Fall 2022 Colloquium - Raktim Bhattacharya
College of Engineering, Texas A&M University
Tile: The Sunset of Smallsats and the Dawn of Big Space
Abstract: The need for enhanced RSO (resident space object) tracking technologies is growing as the cislunar space emerges as a new frontier. The Artemis program's lunar gateway and exploration ambitions have piqued interest in stable Lagrange point orbits, which can enable sophisticated mission structures. Several governments want to keep their presence in cislunar space. The cislunar space has no inherent military value, but it does give adversaries new opportunities to "hide in space".
With existing capabilities, tracking objects in cislunar space is highly challenging due to poor sensing over large distances and lunar exclusion zones. Consequently, conventional space tracking systems cannot track cislunar objects satisfactorily and may lose it due to an evasive maneuver. This limitation enables hostile RSOs to perform undetected evasive maneuvers and find new ways to be in the blind spot of the tracking system, resulting in possible near-Earth military advantage. For example, orbits like the free return paths, designed for the US Apollo missions, can be easily modified to hide a spacecraft's origin and potentially re-enter the Earth-orbiting domain without sufficient early identification.
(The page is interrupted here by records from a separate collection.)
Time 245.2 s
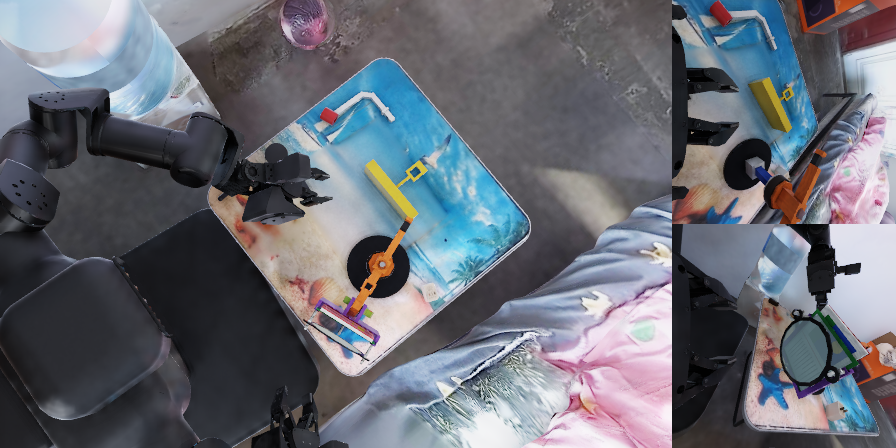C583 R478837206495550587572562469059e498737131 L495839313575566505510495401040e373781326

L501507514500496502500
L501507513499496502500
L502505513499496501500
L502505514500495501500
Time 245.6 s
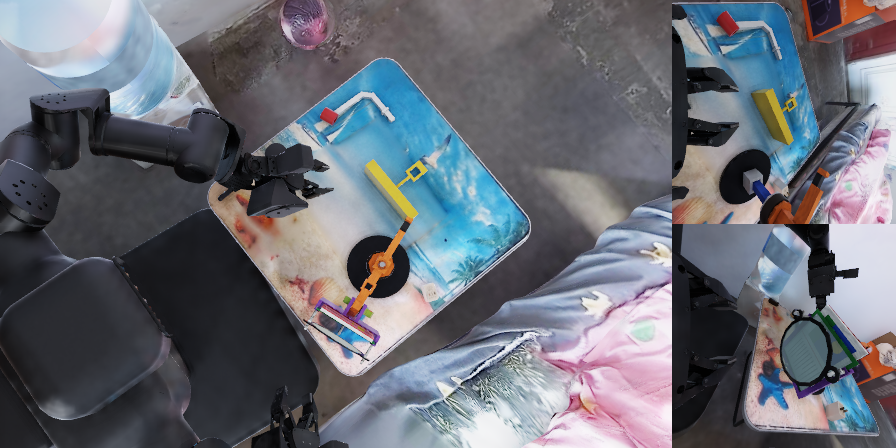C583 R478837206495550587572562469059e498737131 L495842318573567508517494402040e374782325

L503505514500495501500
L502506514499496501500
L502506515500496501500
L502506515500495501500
This presentation will describe some of the key challenges in tracking cislunar RSOs and present some new approaches to address them.
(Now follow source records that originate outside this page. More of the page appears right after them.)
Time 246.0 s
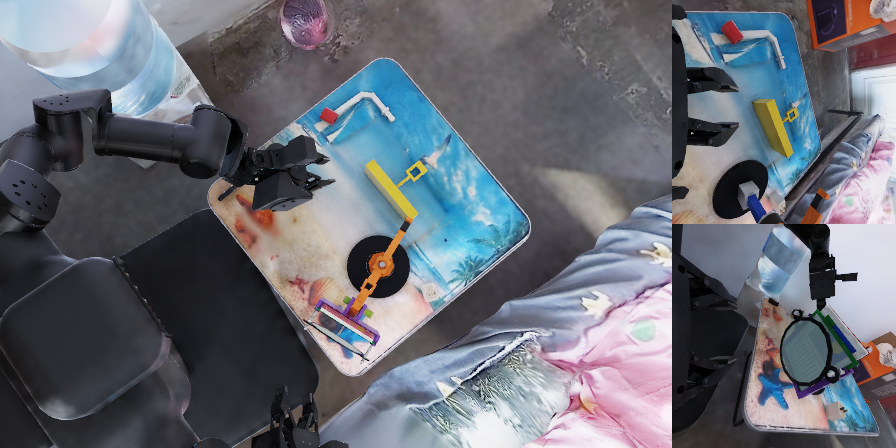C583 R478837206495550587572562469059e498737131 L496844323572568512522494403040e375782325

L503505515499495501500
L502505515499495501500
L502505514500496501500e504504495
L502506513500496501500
Bio: Raktim Bhattacharya received his B.Tech degree from the Indian Institute of Technology in Aerospace Engineering, followed by an M.S. and Ph.D. degree in aerospace engineering from the University of Minnesota. After that, he was a post-doctoral scholar at Caltech in the Department of Control and Dynamical Systems. After Caltech, he joined United Technologies Research Center as a research scientist. Following that, he joined the Aerospace Engineering department of Texas A&M University in 2005 and is currently a full professor. His research interests include robust control and estimation, nonlinear dynamics, robust control, uncertainty quantification, and convex optimization.